Since we are likely to use available stock material, we’ll want feedback on the required stock length based on our chosen parameters. This helps us choose a balance of parameters that can be made with available materials. If the feedback tells us a stock length that’s greater than what’s available, we can increase the number of sides or reduce the radius to arrive at feasible dimensions.

• Stock Length is calculated later in the definition, but I’ll place an info box here for the easy feedback.

Initial Calculations

The fundamental geometry of a Hoberman Circle is based on a regular polygon of n sides. We’ll need to know:

• The interior angle of the regular polygon
• The distance between the scissor arm vertex and end pivot points

Since we intend to build from wood stock, we’ll need:

• Miter cut details where two arms will butt join to make a single scissor arm

Control Frames as an Intuitive UI

I find joy in building simple UI elements that are intuitive and encourage creative exploration. For each layer, Radius and Rotation, combined with Height will allow us to create unlimited attractive variations for our fundamental geometry. Combined we can create twisting features and elevation profiles.

Rotation Frame 

Frame width is associated with rotation. Frame height is associated with tower height.

Any curve within the frame serves as a function where every point of the curve is a direct relationship between layer height and the rotation for that layer.

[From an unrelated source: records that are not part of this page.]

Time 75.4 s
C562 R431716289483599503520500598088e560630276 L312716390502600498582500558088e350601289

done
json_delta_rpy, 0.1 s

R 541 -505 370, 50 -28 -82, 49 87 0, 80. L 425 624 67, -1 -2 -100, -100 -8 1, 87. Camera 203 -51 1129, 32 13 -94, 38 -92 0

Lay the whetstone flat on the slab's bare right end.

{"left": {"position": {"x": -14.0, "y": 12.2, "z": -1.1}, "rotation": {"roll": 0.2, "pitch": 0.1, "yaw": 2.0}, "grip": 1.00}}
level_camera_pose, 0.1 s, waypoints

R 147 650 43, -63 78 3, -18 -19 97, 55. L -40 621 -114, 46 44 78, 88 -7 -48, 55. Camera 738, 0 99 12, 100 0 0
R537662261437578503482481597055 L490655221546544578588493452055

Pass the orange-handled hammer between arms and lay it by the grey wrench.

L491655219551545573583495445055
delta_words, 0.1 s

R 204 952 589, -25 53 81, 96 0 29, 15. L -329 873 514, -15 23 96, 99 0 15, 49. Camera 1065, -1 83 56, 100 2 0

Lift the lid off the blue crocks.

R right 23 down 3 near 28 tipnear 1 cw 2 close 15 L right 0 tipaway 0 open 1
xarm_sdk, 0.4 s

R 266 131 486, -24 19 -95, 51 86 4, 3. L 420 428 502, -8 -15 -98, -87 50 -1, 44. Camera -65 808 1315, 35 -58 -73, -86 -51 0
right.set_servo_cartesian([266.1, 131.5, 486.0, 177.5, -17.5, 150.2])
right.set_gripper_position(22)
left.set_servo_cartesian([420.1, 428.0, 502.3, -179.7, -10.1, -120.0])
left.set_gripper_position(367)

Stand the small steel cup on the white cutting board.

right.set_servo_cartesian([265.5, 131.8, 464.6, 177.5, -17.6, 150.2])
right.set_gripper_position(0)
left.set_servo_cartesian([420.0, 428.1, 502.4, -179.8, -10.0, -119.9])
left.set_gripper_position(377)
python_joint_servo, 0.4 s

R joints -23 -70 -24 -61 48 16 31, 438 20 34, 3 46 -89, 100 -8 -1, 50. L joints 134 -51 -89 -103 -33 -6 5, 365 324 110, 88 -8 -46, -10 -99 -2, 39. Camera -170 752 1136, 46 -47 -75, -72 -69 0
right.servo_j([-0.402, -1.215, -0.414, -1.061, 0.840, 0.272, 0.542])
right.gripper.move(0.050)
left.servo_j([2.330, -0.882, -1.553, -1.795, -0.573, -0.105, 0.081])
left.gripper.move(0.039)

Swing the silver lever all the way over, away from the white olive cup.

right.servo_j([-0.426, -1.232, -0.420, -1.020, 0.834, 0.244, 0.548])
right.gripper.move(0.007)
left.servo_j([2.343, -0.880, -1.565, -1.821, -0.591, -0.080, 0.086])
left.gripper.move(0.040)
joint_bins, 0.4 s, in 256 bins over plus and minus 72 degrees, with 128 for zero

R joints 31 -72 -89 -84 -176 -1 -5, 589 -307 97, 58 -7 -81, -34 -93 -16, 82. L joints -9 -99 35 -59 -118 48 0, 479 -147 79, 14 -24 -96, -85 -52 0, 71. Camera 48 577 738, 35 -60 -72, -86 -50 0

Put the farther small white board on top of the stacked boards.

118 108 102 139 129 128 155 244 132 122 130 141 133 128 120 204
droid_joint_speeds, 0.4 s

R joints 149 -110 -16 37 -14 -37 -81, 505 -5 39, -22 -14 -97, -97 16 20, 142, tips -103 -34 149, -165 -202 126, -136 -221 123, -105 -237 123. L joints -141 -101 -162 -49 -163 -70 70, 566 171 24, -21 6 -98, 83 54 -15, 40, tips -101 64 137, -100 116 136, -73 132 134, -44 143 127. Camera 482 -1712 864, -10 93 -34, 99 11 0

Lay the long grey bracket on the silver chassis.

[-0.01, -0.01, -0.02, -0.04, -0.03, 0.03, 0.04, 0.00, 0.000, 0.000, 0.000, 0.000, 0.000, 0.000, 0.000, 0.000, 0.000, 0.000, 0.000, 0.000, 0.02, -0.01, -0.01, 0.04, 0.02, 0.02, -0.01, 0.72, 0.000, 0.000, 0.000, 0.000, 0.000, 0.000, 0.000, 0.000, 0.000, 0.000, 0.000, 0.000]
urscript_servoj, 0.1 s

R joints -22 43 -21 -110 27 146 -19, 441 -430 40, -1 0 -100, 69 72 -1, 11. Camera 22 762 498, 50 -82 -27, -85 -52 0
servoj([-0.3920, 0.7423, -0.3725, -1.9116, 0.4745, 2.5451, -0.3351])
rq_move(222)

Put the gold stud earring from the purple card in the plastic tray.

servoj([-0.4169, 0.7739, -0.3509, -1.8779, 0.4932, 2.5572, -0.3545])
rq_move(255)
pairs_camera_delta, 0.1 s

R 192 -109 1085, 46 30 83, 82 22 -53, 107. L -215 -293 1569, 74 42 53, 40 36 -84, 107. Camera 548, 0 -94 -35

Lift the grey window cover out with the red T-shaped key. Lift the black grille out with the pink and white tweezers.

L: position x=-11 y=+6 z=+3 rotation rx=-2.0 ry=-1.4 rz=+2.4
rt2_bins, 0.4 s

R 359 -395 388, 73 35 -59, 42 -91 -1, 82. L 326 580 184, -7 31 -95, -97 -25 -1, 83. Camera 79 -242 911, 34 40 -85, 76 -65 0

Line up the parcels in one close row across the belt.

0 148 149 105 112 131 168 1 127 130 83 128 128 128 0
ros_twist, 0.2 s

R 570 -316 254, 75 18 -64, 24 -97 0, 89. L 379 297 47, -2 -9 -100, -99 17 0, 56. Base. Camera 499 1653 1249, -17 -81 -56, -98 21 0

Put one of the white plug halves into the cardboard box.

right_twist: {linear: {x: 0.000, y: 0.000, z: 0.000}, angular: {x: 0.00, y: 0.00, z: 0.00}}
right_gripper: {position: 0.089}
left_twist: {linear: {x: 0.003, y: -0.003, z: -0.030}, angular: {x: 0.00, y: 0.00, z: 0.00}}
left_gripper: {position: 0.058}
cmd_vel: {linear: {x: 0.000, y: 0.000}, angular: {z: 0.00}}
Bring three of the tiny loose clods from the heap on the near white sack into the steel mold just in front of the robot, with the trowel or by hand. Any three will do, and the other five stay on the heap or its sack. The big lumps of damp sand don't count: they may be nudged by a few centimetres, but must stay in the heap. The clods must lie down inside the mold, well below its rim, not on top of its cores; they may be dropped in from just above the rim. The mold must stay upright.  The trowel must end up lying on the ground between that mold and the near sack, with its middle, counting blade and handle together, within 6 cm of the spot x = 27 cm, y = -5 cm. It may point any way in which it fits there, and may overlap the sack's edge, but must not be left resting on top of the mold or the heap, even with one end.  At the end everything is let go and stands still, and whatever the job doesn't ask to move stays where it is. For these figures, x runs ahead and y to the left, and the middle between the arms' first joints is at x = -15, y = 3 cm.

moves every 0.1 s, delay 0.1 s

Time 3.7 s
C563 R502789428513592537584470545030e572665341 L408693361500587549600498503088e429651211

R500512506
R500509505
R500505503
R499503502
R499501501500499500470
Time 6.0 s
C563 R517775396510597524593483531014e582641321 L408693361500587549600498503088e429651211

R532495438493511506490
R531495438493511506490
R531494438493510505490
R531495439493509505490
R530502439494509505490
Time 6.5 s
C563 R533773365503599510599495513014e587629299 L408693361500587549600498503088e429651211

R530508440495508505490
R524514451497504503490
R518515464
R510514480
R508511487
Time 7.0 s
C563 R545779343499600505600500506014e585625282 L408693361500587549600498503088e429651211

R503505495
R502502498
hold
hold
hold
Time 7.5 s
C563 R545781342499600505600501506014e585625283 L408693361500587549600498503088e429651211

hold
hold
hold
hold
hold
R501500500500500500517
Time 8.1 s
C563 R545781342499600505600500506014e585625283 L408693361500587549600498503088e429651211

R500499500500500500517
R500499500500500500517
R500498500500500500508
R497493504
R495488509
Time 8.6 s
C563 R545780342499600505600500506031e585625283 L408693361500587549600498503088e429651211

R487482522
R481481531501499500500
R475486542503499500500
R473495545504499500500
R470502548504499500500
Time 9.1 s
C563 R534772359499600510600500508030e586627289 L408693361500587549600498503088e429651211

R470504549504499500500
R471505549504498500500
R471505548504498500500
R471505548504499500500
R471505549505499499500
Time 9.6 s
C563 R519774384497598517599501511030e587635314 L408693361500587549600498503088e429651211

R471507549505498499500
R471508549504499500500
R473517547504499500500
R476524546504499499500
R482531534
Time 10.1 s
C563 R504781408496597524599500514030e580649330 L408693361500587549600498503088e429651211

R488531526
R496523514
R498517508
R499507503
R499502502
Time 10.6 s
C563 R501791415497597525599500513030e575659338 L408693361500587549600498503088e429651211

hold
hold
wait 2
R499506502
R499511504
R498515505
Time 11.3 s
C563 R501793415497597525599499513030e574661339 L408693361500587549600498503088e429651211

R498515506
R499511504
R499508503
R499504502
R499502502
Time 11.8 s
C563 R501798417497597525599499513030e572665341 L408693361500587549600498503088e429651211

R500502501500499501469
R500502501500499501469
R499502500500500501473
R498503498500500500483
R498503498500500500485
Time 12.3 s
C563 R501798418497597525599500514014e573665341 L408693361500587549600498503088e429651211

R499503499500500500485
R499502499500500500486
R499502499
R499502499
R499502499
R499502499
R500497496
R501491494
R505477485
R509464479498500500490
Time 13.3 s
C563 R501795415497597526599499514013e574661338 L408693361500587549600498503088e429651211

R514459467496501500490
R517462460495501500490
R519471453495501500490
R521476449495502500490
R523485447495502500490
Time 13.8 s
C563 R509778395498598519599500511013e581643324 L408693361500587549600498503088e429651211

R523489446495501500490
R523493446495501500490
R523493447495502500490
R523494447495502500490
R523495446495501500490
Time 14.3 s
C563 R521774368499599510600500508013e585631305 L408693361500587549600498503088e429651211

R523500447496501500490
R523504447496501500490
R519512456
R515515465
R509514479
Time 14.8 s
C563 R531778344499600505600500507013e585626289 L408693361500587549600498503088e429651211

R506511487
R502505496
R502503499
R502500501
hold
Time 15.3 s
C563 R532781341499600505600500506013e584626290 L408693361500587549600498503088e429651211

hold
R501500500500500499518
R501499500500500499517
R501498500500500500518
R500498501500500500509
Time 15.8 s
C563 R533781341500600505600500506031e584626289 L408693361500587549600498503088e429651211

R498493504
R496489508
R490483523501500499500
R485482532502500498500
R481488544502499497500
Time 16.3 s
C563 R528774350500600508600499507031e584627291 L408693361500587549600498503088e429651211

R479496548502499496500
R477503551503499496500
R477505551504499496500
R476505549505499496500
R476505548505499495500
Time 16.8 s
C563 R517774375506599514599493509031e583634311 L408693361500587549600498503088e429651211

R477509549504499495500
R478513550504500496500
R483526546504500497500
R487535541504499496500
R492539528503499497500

In the first example frame, all layers have the same rotation. It will produce a structure without any spin. The second example shows a straight line at an angle. This will result in a consistent helical twist.

Profile

Frame width is associated with radius, from minimum to maximum. Frame height is associated with tower height.

Any curve within the frame serves as a function where every point of the curve is a direct relationship between layer height and the radius for that layer. Stacking each layer will result in a tower whose elevation profile matches the curve in this frame.

In the first example frame, the curve is straight up at about 75% of max radius. It will produce a straight, vertical structure. The second example shows a curve whose base starts at 75% width and progressively closes down to a small radius. This will result in a dome shaped building profile.

Control Frame

I choose a position for each frame and an appropriate domain for the x and y axis. Then automatically generate a frame object in Rhino space so that we can snap to it when playing with the design curves. There are a couple frame labels for clarity and there’s a redraw button for if the fundamental parameters are adjusted.

Control Curve Identification

To further improve the ease of design, I reduce workflow friction by automatically recognizing a curve that is contained in the Control Frame. This way we can build a collection of curves and simply swap them out to revisit and compare our favorites.

Curve Animation

Sometimes an animation communicates a feature more effectively. And usually an animation just looks cool. In addition to the curve identification above, any curve can be selected and moved through the frame to create a tower then animates as the changes propagate. Here the domains for range of movement are calculated based on the differences between curve size and frame size. 

Single Point Animation Controls

Another useful animation alternative is to independently animate each control point of a curve. This level of fine control opens up more flexibility for the outcome of our animations. To simplify controlling all points with a single animation slider, each point can be assigned their own path parameters from start to finish. I wrap up the complexity of this into a Grasshopper Cluster, simplifying our environment to show only the control parameters. 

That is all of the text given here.